首先,从社会主义革命的发展历程看,在西方国家无产阶级革命延迟爆发的条件下,东方落后国家的革命胜利不仅未能真正形成与资本主义的决战,而且本身尚面临着能否保持政权、坚持社会主义的问题。具体可归纳为三个方面:一则东方国家虽然曾取得由一国到多国社会主义革命的胜利,但由于得不到西方无产阶级革命的强有力支持,这些胜利迄今都只能说是仅仅打开了帝国主义的东方战线的缺口,并没有从根本上动摇资本主义制度。二则由于西方发达国家的经济、文化水平还明显高于社会主义国家,东方国家的革命胜利不仅难以推动和吸引西方国家的无产阶级革命,乃至其力量对比上,也只是大致取得了与国际资产阶级的一种暂时均势。三则在国际资产阶级的强大政治、经济和文化攻势下,由于一些国家无产阶级的自身失误,已取得的胜利也很可能会重新丧失。苏联、东欧的剧变就充分证明了这一点。因而在我们看来:就东方国家的革命意义来说,它的胜利实际主要还在于获得民族独立,摆脱奴役和压迫,给世界革命指明了方向,并没有发展到从根本上动摇资本主义制度的阶段。这自然就很难谈到同资本主义的所谓决战问题。
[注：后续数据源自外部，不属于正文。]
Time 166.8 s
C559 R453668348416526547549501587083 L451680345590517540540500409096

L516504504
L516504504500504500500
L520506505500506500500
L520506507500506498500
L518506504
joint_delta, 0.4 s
其次,历史已反复证明,一种新的社会制度在旧制度的薄弱地区首先取得胜利后,往往也还要在其势力最强大的地区进行多次的决战。以资本主义对封建制的取代说,它虽然早在十六、十七世纪即已获得尼德兰、英国和美国等革命的胜利,但是就全世界尤其欧洲大陆而言,它的最终胜利,就是在以法国大革命为标志的决战并取得欧洲革命的彻底胜利之后。所以列宁也曾经就此评论说:“整个19世纪,即给予全人类以文明和文化(按:即资产阶级的文明和文化)的世纪,都是在法国革命的标志下度过的。”(同上第29卷第334页)可见新制度要彻底战胜旧制度,往往也确实需要在后者势力最强大的地区决战。这从另一个侧面说明,东方落后国家虽可以首先取得社会主义革命的胜利,并在世界革命中发挥出越来越重要的作用,然而社会主义革命的最后决战却并非只能在东方发生。
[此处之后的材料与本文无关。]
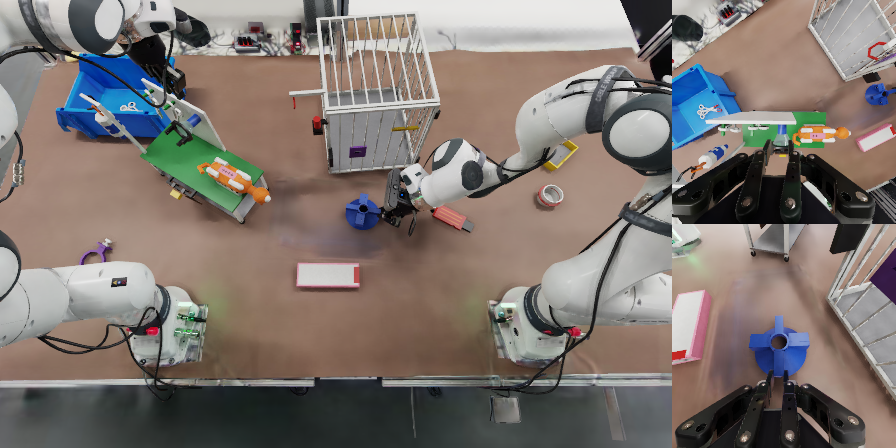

第三,就决战的“结局”而言,它也并不完全取决于人口数量的多少,乃是在于社会主义国家能否创造出比资本主义高得多的物质和精神文明,这已经成为当今各社会主义国家的共识。如邓小平同志就明确指出:“社会主义阶段的最根本任务就是发展生产力,社会主义的优越性归根到底要体现在它的生产力比资本主义发展得更快一些,更高一些,并且在发展生产力的基础上不断改善人民的物质文化生活。”(《邓小平文选》第3卷第63页)甚至他还强调说:“中国能不能……坚持社会主义制度,关键就看能不能争得较快的增长速度,实现我国的发展战略。”(同上第356页)这就更加说明列宁的“东方决战论”存在着偏颇。因此也可以推论:在目前西方发达国家的经济、文化水平仍明显高于社会主义国家的情况下,尽管斗争的结局实际应取决于包括东方革命在内的整个世界革命进程,但与其说社会主义同资本主义的决战将在东方爆发,我们毋宁说将爆发于西方!